Margarine, long considered an evil foe in the battle to improve cholesterol levels, may now prove an ally. But read the labels. The trans fat in margarine can elevate cholesterol, so there remains good reason to stay away from many varieties. But some types of margarine also include plant sterols, a chemical that can fight cholesterol. In addition to some types of margarine, foods that may contain plant sterols include fortified yogurt, cereals, fruit juices, mayonnaise and breads.
How Plant Sterols Work
Plant sterols and food cholesterol -- found predominantly in animal products -- contain similar chemical structures. Saturated fats and other types of dietary cholesterol elevate the bad cholesterol -- low-density lipoprotein or LDL -- in your body. Plant sterols, on the other hand, compete with cholesterol. They can successfully prevent cholesterol from being absorbed into your bloodstream. Your body, because it needs cholesterol to make hormones, vitamin D and bile acids, searches your bloodstream for available cholesterol. Your body pulls cholesterol out of your bloodstream, lowering your levels.
Amount Needed
MayoClinic.com ranks plant sterols as one of the top five cholesterol-fighting foods. Other foods on the list include soluble-fiber foods such as oatmeal and bananas, fish high in omega-3 fatty acids such as salmon and sardines, olive oil, and nuts.
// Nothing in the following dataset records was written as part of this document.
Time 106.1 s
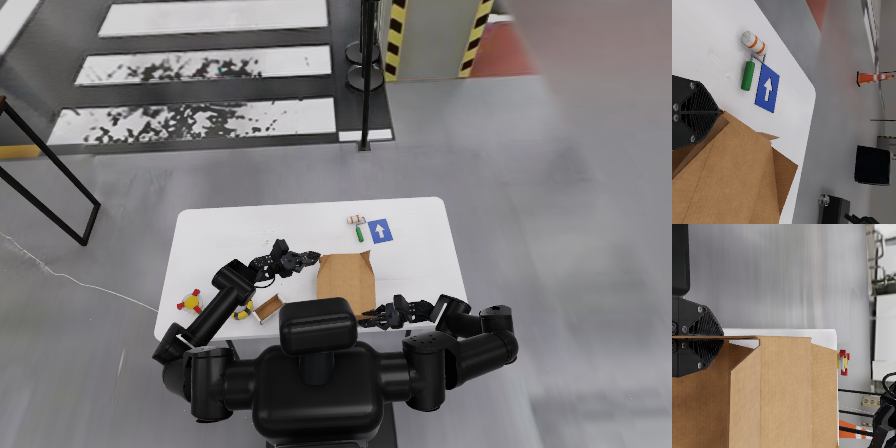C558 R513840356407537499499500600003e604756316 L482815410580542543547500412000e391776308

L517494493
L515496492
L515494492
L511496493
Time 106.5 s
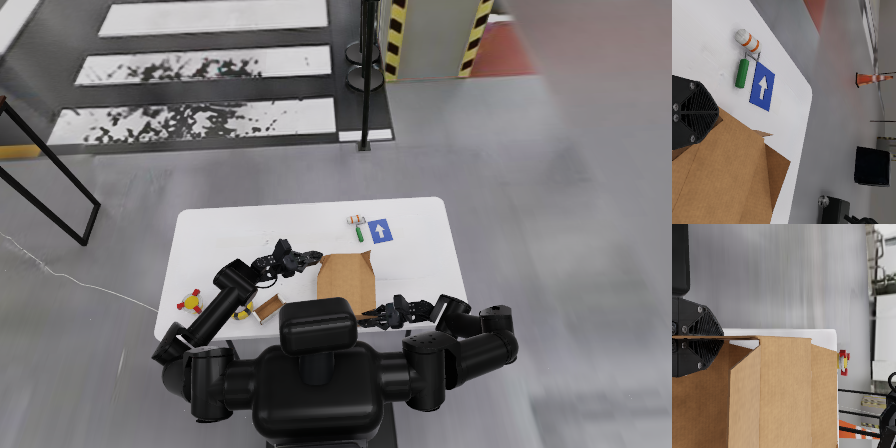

MayoClinic.com recommends adding 2 g of plant sterols to your daily diet to obtain benefits. An analysis of 41 clinical trials found a positive correlation between taking plant sterols and lowering cholesterol, but that taking more than 2 g did not provide additional benefit, according to the review published in "Mayo Clinical Proceedings" in August 2002.
How Often to Take
Plant sterols may prove more effective in reducing cholesterol if taken in small amounts several times a day rather than in a single dose, according to Leslie Beck, a registered dietitian who writes for Canada's "The Globe and Mail." A study by Canadian researchers found that taking plant sterols once a day did not yield benefits. Suhad AbuMweis, a researcher at Canada's McGill University, led a study to test the effectiveness of plant sterols in margarine and other sources. Participants given 1 to 1.8 g of plant sterols once daily for four weeks did not experience an improvement in their cholesterol levels, according to the report published in the April 2006 issue of "Journal of Nutrition."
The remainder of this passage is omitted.